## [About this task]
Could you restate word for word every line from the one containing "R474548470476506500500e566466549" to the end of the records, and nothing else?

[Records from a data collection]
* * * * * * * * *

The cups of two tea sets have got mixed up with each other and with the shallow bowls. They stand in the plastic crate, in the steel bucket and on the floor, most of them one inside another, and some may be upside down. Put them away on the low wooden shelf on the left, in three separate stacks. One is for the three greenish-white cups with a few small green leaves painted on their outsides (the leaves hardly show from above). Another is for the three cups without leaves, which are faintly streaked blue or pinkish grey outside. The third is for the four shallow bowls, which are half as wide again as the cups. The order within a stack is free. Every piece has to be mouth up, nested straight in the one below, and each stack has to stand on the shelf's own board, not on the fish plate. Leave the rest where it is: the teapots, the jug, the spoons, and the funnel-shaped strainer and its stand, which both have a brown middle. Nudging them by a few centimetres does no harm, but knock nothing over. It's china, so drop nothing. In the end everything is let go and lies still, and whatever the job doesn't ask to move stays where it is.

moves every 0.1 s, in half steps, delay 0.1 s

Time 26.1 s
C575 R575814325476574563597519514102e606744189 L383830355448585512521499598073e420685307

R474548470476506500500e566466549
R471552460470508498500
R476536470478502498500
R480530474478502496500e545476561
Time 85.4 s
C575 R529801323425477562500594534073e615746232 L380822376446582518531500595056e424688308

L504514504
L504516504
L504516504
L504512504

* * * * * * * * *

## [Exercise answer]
R474548470476506500500e566466549
R471552460470508498500
R476536470478502498500
R480530474478502496500e545476561
Time 85.4 s
C575 R529801323425477562500594534073e615746232 L380822376446582518531500595056e424688308

L504514504
L504516504
L504516504
L504512504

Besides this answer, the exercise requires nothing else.